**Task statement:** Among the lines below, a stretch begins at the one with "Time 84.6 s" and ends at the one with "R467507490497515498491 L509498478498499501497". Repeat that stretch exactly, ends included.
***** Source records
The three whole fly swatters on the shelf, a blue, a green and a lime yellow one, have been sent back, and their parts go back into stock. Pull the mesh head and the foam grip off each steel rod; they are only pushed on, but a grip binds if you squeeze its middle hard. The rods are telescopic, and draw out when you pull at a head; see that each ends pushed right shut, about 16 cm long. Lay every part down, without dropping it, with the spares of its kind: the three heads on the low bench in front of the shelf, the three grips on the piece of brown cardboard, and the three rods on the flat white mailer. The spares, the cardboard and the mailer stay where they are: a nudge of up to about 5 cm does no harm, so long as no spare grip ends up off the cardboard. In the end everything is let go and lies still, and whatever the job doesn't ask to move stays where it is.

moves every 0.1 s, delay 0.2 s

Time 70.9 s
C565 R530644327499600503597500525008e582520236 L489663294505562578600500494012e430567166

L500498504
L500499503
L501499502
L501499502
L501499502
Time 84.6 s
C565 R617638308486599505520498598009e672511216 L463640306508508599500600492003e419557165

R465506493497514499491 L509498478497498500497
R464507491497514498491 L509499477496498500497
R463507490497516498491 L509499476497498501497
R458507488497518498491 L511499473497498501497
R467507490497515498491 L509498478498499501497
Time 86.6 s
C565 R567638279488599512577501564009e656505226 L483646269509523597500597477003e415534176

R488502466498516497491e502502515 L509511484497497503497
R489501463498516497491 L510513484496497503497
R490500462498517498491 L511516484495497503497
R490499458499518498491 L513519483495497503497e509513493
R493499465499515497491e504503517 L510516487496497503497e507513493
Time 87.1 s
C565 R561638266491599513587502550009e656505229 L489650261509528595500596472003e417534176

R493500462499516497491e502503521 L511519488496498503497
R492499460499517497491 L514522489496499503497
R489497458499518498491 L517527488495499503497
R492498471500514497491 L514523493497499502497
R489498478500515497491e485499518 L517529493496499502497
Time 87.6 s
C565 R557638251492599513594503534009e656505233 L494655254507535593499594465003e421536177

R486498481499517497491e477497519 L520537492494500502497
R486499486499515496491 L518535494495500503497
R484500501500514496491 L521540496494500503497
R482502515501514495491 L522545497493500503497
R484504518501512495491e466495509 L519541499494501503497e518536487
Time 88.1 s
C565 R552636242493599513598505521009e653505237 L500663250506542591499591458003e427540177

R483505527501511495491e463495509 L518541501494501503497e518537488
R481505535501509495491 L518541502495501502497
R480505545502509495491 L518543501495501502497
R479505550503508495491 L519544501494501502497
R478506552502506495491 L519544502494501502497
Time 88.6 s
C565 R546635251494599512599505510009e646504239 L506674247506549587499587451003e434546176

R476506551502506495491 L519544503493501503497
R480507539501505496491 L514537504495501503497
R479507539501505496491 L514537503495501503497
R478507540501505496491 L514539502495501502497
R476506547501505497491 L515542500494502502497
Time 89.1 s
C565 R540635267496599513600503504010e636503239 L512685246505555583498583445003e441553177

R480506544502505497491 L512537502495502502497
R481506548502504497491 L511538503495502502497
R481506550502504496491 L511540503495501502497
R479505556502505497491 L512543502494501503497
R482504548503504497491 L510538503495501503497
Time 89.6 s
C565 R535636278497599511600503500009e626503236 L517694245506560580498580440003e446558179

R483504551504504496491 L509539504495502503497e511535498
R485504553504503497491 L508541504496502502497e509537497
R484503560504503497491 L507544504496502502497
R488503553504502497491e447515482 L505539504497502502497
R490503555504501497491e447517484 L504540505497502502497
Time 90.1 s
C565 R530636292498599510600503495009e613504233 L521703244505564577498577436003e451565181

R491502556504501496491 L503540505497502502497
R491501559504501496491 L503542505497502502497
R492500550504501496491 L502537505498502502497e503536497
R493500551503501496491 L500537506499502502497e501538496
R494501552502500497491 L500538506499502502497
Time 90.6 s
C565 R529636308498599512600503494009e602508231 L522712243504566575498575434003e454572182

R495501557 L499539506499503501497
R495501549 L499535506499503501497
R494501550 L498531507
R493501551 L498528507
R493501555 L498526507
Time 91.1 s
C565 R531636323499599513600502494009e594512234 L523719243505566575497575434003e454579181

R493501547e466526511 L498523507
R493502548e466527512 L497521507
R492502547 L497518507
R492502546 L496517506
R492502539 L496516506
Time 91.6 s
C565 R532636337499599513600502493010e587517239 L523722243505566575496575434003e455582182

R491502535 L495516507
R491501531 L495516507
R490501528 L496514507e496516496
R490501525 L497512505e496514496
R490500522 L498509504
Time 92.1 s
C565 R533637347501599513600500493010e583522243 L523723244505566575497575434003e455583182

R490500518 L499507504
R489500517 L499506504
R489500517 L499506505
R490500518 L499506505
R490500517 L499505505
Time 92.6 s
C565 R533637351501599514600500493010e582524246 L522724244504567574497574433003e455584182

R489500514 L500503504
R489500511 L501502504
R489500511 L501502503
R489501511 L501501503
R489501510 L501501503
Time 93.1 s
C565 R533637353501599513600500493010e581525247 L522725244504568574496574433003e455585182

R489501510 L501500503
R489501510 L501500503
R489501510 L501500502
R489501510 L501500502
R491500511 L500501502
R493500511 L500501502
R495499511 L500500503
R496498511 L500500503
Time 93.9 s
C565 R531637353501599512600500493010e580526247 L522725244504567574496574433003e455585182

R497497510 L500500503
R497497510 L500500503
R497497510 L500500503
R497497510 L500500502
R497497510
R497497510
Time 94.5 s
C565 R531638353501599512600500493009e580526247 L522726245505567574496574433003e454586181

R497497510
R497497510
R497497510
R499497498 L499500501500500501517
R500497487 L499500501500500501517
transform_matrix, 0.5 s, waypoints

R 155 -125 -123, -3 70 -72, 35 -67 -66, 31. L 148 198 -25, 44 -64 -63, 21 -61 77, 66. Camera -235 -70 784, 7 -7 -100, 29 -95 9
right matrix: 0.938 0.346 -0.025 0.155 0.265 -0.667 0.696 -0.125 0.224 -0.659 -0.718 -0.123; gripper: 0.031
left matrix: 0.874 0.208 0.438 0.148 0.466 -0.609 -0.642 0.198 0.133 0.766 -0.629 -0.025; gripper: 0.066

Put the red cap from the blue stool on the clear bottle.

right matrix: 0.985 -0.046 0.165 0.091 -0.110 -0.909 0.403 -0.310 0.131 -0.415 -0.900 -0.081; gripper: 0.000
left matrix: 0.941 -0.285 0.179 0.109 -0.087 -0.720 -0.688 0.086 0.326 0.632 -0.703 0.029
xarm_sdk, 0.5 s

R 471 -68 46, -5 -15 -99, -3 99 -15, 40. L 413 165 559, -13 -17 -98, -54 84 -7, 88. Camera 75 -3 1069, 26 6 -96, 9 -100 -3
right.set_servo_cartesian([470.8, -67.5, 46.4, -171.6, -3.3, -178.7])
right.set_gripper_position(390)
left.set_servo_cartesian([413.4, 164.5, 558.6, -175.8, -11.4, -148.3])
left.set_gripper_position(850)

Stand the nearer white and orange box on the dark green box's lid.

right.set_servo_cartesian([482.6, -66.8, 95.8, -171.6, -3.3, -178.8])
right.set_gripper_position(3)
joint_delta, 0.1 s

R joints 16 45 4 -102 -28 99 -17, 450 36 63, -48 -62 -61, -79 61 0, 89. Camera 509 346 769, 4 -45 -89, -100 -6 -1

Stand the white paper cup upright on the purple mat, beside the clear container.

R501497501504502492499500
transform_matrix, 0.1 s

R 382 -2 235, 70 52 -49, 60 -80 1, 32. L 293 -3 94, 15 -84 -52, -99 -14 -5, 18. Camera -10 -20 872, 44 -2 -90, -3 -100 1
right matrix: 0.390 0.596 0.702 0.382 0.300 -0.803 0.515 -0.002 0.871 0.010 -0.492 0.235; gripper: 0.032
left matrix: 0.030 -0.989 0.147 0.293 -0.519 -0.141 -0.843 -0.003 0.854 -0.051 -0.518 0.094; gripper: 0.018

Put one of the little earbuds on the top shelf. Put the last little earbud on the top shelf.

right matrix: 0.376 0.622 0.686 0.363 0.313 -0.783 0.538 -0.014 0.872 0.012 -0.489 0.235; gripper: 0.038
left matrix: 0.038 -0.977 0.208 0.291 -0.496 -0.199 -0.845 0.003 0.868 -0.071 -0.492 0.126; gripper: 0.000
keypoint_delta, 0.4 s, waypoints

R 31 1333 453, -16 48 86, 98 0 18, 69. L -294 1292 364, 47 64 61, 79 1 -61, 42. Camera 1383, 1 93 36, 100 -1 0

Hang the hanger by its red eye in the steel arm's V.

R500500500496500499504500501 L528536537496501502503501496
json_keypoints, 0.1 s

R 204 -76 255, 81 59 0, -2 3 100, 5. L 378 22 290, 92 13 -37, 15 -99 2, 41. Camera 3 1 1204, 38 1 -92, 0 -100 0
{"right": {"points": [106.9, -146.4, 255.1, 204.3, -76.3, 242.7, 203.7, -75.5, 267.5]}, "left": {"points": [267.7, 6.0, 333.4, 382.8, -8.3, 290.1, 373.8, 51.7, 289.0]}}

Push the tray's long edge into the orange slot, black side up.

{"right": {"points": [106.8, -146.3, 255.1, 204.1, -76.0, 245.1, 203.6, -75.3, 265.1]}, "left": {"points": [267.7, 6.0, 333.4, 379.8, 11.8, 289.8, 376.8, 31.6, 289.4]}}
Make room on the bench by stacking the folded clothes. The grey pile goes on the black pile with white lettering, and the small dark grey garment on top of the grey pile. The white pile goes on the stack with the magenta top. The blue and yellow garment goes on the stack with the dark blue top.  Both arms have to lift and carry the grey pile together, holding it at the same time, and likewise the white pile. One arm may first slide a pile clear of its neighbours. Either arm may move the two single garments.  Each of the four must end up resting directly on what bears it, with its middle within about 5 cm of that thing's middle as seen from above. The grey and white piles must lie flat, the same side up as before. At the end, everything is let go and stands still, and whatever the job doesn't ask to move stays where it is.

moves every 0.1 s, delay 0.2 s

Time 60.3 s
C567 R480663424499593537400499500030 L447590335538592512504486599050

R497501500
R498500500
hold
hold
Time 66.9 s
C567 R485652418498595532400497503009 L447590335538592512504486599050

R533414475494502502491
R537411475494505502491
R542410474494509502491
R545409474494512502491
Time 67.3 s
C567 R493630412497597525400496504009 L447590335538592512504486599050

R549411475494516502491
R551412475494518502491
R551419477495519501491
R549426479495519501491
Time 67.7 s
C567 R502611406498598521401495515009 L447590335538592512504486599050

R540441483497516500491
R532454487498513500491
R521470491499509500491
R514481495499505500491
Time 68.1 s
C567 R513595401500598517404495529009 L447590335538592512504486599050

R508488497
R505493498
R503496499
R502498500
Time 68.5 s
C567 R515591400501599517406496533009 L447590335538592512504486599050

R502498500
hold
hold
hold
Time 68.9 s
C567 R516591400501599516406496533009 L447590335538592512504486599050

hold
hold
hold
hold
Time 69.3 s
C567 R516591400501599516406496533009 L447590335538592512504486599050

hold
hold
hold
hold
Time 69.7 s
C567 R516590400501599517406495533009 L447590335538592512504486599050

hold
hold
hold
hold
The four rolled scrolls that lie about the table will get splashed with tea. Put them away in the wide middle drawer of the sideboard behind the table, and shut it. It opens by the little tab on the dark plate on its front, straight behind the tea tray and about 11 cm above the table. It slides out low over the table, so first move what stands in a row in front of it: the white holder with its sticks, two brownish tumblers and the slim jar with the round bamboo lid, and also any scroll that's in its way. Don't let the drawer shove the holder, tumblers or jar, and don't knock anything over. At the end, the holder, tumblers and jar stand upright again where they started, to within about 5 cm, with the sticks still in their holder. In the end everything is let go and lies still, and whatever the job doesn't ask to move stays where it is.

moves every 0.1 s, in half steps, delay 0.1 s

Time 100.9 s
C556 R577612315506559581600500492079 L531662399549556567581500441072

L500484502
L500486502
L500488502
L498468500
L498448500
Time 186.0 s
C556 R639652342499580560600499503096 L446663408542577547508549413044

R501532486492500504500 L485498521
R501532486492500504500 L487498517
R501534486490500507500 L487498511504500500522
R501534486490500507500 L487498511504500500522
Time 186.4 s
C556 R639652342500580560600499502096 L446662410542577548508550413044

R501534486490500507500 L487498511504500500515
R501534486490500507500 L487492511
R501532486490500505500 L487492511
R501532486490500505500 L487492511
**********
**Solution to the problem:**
Time 84.6 s
C565 R617638308486599505520498598009e672511216 L463640306508508599500600492003e419557165

R465506493497514499491 L509498478497498500497
R464507491497514498491 L509499477496498500497
R463507490497516498491 L509499476497498501497
R458507488497518498491 L511499473497498501497
R467507490497515498491 L509498478498499501497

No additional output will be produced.